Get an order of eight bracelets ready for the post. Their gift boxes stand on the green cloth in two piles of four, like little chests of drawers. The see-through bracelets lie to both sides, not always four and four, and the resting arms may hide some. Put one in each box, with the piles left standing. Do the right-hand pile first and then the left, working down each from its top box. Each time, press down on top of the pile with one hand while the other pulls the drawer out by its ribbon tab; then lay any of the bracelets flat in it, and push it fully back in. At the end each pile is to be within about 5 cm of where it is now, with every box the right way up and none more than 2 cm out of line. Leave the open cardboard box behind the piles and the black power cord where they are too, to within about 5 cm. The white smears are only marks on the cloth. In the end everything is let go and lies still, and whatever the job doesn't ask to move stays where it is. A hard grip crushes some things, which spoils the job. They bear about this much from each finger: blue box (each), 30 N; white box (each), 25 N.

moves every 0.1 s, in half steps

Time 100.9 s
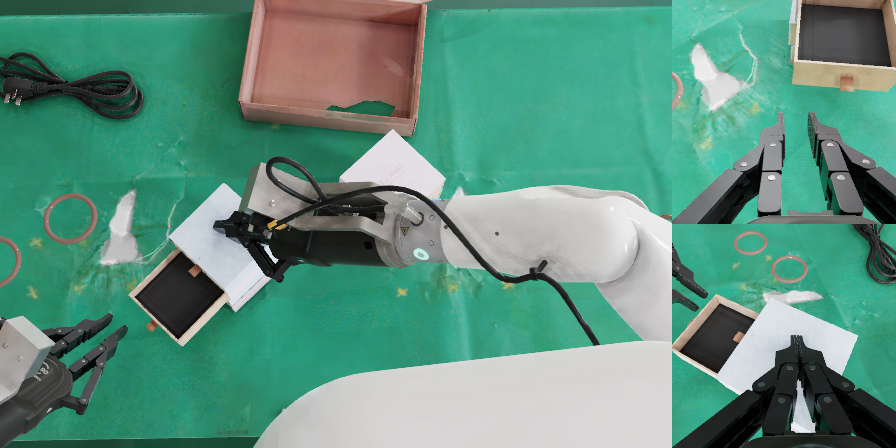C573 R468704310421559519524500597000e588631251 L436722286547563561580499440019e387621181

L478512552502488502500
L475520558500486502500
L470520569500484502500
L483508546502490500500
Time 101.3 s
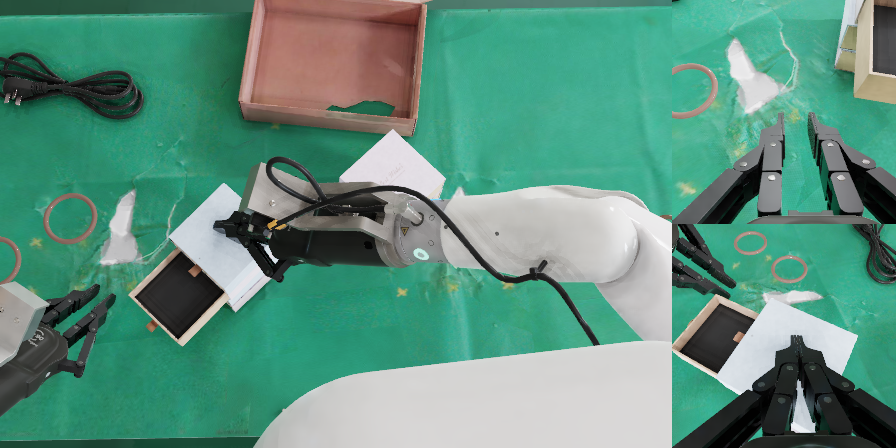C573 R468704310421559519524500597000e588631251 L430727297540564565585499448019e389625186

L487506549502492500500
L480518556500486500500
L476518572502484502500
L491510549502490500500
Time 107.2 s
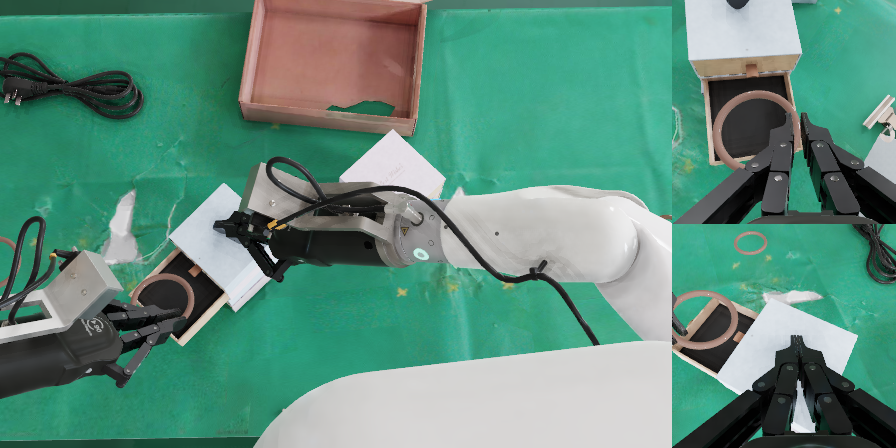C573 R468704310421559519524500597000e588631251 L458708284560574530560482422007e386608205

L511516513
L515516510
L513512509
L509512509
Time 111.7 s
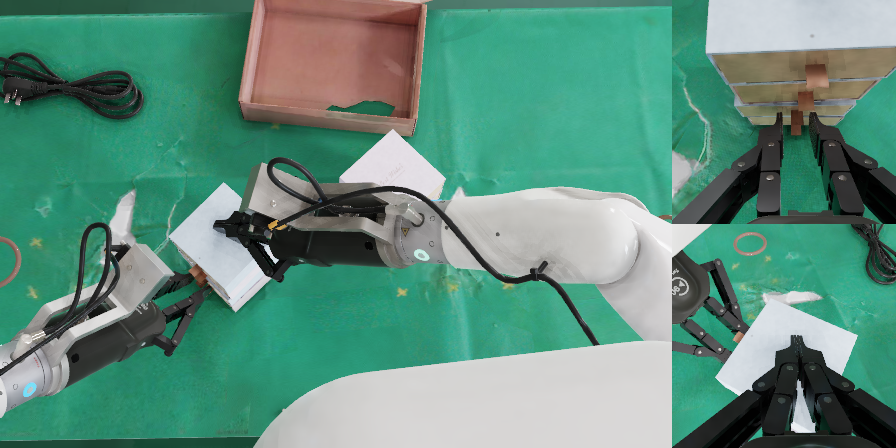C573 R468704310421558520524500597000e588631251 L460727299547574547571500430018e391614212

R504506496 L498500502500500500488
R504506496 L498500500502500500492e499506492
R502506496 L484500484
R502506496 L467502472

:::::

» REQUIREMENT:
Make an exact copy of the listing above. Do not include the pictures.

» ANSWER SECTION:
Get an order of eight bracelets ready for the post. Their gift boxes stand on the green cloth in two piles of four, like little chests of drawers. The see-through bracelets lie to both sides, not always four and four, and the resting arms may hide some. Put one in each box, with the piles left standing. Do the right-hand pile first and then the left, working down each from its top box. Each time, press down on top of the pile with one hand while the other pulls the drawer out by its ribbon tab; then lay any of the bracelets flat in it, and push it fully back in. At the end each pile is to be within about 5 cm of where it is now, with every box the right way up and none more than 2 cm out of line. Leave the open cardboard box behind the piles and the black power cord where they are too, to within about 5 cm. The white smears are only marks on the cloth. In the end everything is let go and lies still, and whatever the job doesn't ask to move stays where it is. A hard grip crushes some things, which spoils the job. They bear about this much from each finger: blue box (each), 30 N; white box (each), 25 N.

moves every 0.1 s, in half steps

Time 100.9 s
C573 R468704310421559519524500597000e588631251 L436722286547563561580499440019e387621181

L478512552502488502500
L475520558500486502500
L470520569500484502500
L483508546502490500500
Time 101.3 s
C573 R468704310421559519524500597000e588631251 L430727297540564565585499448019e389625186

L487506549502492500500
L480518556500486500500
L476518572502484502500
L491510549502490500500
Time 107.2 s
C573 R468704310421559519524500597000e588631251 L458708284560574530560482422007e386608205

L511516513
L515516510
L513512509
L509512509
Time 111.7 s
C573 R468704310421558520524500597000e588631251 L460727299547574547571500430018e391614212

R504506496 L498500502500500500488
R504506496 L498500500502500500492e499506492
R502506496 L484500484
R502506496 L467502472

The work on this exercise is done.